AssignMxusForSequenceGroup is the pass that decides which physical MXU quadrant each matmul sequence-group runs on. A jellyfish TensorCore has up to four physical MXU instances; a single fused HLO produces many MxuSequence latch/matmul chains, and they must be spread across those four units so that no one unit becomes the throughput bottleneck. This pass is a greedy min-makespan bin-packer: it walks the sequences in order, scores each candidate MXU by how many extra busy cycles adding the sequence would cost that unit, assigns the sequence to the unit with the smallest resulting maximum-latency, and then runs a rebalance phase that hill-climbs by moving work off the most-loaded unit until the loads converge on the balanced target.

The familiar reference frame is LLVM's MachineScheduler resource-aware list scheduler, but specialised to one functional unit and run as a placement pass rather than an ordering pass. Where the list scheduler advances an issue cursor and tracks ProcResource counters, this pass keeps one MxuStat per physical MXU — a running occupancy timeline plus an ordered map of the sequences placed there — and prices each placement with the same interval-extension arithmetic a packetizer uses to test whether a new op fits a hazard slot. The cost the bin-packer minimises is makespan: the latency of the busiest MXU, summed over the structural stalls that MxuLatencyTable::GetLatencyBetween and XluConflictPenaltyTable price between adjacent ops.

The pass has two modes selected by one environment flag. The shipping default is the flat mode: all sequences are one group, balanced across all four MXUs at once. The opt-in latency-balanced mode sub-groups sequences by the matrix-result-buffer (MRB) address they write, building an LloDependencyGraph so the makespan accounts for the inter-sequence MRB-accumulate ordering, then balances each MRB group independently. Both modes converge on the same AssignMxusForSequenceGroupInternal bin-packer.

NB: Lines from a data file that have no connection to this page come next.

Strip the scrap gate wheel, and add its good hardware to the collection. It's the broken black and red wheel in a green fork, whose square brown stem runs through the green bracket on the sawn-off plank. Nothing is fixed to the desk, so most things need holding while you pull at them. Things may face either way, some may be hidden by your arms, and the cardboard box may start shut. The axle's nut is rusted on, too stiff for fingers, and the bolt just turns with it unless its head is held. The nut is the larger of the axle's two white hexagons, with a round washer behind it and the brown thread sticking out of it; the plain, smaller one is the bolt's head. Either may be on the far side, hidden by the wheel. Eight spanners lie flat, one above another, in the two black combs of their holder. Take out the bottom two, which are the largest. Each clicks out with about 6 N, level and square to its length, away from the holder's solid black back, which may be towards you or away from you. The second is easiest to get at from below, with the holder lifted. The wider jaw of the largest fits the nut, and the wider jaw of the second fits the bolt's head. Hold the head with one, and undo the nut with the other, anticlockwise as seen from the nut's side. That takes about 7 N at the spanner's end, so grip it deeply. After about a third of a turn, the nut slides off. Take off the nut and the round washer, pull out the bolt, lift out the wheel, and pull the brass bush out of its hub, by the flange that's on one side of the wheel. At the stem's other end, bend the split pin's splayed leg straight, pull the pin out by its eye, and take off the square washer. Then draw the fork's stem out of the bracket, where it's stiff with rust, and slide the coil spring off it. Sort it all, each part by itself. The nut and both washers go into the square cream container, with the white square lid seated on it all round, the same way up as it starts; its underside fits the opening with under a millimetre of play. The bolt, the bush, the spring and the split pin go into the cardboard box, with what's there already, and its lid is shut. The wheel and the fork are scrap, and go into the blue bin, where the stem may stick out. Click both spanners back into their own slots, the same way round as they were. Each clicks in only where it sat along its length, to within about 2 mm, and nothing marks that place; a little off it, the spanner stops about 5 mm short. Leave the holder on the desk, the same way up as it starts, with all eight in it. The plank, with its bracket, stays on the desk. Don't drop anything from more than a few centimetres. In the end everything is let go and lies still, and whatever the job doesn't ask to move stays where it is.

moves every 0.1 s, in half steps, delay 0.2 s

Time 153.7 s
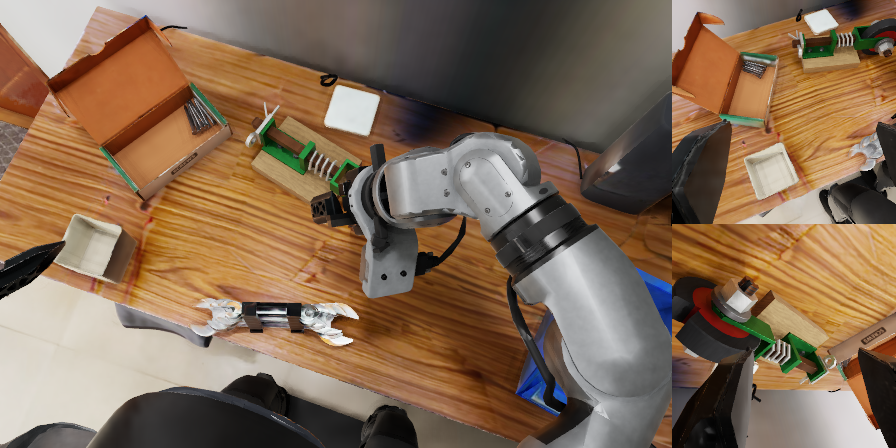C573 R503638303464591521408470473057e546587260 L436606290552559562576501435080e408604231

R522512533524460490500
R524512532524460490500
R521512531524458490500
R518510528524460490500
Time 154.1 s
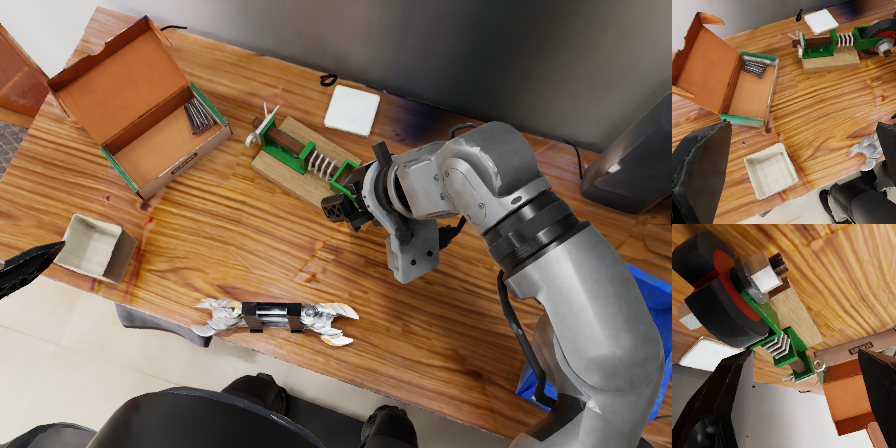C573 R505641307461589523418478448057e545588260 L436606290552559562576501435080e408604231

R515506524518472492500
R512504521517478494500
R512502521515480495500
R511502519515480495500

For reimplementation, the contract is:

• The public dispatcher AssignMxusForSequenceGroup: the env-flag gate (MxuLatencyBalancingUseSequenceDependencies), the flat path (copy span → one Internal call), and the MRB-keyed linked_hash_map grouping path (per-group Internal call).
• The bin-packer AssignMxusForSequenceGroupInternal: the vector<MxuStat> of num_mxus units, the greedy select loop (PASS 1), and the iterating rebalance loop (PASS 2).
• The two cost functions: MxuStat::LatchLatencyChangeAfterAdding (the c + x − y2 interval-extension delta) and MxuStat::LatencyChangeIfMoveTo (the move-makespan delta).
• The interaction with the non-MXU hazard model: how the per-sequence base latency that the packer sums folds in the XluConflictPenaltyTable cross-lane stalls through the shared LatencyBetween edge model.

The Public Dispatcher

AssignMxusForSequenceGroup(int num_mxus, Span<unique_ptr<MxuSequence>> sequences, CycleTable const&, optional<MapView<LloInstruction*, long>>) @ 0x10f753c0 is the entry point. num_mxus arrives as arg1 from the caller (MxuAssigner::LatchLhs / AccumulateIntoMrb, the latter passing it through and validating num_mxus >= 0 with the "num_mxus must be non-negative." error at mxu_accumulation.cc:1812); it is the per-gen physical MXU-quadrant count. (UNVERIFIED: the specific Target MXU-count getter vtable slot and its jellyfish value of four are not pinned to a byte offset in this call chain — num_mxus enters AssignMxusForSequenceGroup as an already-resolved int.) The dispatcher front-loads two CHECKs, then branches on the env flag:

double AssignMxusForSequenceGroup(int num_mxus, MxuSequence** seqs, size_t n, ...):  // sub_10F753C0
    CHECK(n > 0);                              // mxu_sequences.size() > 0      (line 987)
    CHECK(seqs[0]->matmuls.size() > 0);        // front()->matmuls.size() > 0   (line 988)
    if (!MxuLatencyBalancingUseSequenceDependencies(env)):     // DEFAULT path, flag OFF
        // flatten the Span<unique_ptr<MxuSequence>> into a mutable MxuSequence*[]
        MxuSequence** flat = new MxuSequence*[n];
        for (i = 0; i < n; ++i) flat[i] = seqs[i].get();
        AssignMxusForSequenceGroupInternal(num_mxus, flat, n, cycle_table, ...);   // ONE flat group
        free(flat);
    else:                                       // latency-balanced path, flag ON
        … build per-MRB-address sub-groups (below) …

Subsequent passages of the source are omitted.